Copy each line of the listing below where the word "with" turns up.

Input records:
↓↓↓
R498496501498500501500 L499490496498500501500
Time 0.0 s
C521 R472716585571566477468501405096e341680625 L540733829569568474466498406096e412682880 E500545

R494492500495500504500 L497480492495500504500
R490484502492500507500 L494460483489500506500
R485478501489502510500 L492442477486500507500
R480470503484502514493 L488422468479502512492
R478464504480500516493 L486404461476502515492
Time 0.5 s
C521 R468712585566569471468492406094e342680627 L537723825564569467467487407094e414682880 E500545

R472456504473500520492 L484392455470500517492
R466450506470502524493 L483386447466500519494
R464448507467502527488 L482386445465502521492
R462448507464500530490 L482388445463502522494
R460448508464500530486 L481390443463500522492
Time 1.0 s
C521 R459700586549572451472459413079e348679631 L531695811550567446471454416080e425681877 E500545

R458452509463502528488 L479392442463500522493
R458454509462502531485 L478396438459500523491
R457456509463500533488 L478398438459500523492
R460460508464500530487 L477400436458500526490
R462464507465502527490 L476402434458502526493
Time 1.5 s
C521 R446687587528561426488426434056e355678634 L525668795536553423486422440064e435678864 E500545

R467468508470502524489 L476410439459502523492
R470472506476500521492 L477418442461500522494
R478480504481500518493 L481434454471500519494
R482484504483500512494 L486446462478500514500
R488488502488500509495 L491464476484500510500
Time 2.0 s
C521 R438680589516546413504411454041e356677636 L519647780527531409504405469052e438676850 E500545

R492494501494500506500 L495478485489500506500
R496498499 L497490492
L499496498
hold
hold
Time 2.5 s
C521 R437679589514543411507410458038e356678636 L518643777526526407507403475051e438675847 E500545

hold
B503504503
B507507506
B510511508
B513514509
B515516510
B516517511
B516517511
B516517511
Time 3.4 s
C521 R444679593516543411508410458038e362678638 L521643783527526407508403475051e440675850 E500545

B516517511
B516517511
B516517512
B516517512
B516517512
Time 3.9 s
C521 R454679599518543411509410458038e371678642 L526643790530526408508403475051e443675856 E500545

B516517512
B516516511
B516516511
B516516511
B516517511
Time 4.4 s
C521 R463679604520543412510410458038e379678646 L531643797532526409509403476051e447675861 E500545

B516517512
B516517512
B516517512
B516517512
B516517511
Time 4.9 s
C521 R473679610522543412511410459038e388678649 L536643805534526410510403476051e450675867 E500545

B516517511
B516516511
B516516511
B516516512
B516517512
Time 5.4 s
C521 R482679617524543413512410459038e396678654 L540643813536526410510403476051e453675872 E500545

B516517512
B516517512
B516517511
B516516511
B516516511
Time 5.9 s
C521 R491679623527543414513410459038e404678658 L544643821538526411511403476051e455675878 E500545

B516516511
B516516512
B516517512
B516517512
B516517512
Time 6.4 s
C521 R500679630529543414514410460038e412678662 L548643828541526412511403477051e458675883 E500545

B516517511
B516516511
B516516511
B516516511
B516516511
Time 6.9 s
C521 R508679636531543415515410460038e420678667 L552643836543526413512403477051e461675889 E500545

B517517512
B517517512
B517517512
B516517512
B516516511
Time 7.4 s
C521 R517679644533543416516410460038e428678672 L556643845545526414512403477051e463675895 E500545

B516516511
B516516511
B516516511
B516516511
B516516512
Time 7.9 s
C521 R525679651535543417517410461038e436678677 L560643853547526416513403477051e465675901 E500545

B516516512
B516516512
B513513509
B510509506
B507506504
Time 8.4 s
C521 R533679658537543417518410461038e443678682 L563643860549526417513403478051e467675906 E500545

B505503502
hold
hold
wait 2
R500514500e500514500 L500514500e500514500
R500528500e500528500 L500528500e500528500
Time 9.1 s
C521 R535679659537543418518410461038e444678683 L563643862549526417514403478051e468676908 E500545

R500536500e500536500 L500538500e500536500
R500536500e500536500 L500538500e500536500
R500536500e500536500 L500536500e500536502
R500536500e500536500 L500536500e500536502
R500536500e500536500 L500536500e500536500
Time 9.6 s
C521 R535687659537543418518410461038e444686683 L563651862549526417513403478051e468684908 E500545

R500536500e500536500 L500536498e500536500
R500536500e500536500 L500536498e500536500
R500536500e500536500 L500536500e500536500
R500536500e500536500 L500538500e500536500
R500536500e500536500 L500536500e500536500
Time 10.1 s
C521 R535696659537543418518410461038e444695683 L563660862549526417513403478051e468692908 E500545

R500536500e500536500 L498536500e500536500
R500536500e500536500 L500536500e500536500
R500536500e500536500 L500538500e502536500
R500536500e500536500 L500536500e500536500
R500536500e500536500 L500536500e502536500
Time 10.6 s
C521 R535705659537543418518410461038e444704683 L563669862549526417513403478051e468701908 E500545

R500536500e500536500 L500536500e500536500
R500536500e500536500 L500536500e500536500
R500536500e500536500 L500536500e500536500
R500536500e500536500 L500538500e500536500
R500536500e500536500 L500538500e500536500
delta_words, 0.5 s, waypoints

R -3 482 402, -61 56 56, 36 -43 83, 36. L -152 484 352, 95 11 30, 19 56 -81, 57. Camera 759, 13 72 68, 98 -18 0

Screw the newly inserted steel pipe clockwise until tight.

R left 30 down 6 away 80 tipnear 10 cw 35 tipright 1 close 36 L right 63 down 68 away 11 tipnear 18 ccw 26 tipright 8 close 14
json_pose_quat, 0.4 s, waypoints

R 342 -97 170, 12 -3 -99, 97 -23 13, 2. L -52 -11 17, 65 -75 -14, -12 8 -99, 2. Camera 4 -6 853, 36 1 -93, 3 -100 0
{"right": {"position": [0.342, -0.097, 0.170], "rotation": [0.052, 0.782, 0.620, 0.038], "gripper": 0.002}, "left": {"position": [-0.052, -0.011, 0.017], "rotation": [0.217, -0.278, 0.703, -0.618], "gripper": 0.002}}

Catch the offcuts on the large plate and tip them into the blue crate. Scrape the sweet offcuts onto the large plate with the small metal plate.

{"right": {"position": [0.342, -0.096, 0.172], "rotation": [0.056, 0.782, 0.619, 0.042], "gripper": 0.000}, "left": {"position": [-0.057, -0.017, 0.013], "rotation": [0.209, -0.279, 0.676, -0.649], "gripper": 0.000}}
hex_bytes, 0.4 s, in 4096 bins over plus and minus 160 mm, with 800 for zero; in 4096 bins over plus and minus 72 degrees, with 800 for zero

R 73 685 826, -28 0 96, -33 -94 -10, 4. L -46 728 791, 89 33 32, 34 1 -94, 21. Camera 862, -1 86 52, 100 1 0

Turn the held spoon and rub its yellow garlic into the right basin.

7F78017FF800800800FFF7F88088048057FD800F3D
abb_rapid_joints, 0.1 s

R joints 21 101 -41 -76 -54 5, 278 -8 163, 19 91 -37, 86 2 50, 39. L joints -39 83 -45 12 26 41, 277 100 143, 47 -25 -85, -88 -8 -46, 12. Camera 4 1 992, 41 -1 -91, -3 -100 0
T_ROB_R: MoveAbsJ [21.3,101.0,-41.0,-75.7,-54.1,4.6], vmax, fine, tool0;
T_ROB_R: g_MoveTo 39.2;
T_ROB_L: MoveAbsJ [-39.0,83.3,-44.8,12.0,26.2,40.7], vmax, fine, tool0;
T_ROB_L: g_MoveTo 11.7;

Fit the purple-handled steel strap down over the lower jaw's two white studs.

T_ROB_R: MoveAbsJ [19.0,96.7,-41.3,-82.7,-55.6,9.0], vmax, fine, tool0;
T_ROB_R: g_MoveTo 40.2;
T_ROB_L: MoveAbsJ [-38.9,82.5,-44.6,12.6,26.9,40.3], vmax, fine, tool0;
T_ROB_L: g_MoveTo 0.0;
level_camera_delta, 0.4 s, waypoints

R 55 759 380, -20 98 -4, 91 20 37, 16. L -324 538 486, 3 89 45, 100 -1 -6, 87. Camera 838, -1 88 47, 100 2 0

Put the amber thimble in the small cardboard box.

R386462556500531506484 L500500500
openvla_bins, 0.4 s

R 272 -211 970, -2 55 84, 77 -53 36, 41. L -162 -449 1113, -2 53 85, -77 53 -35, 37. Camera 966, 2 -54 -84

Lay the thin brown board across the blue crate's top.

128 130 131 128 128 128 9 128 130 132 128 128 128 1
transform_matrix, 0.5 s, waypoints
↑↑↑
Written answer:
Catch the offcuts on the large plate and tip them into the blue crate. Scrape the sweet offcuts onto the large plate with the small metal plate.
hex_bytes, 0.4 s, in 4096 bins over plus and minus 160 mm, with 800 for zero; in 4096 bins over plus and minus 72 degrees, with 800 for zero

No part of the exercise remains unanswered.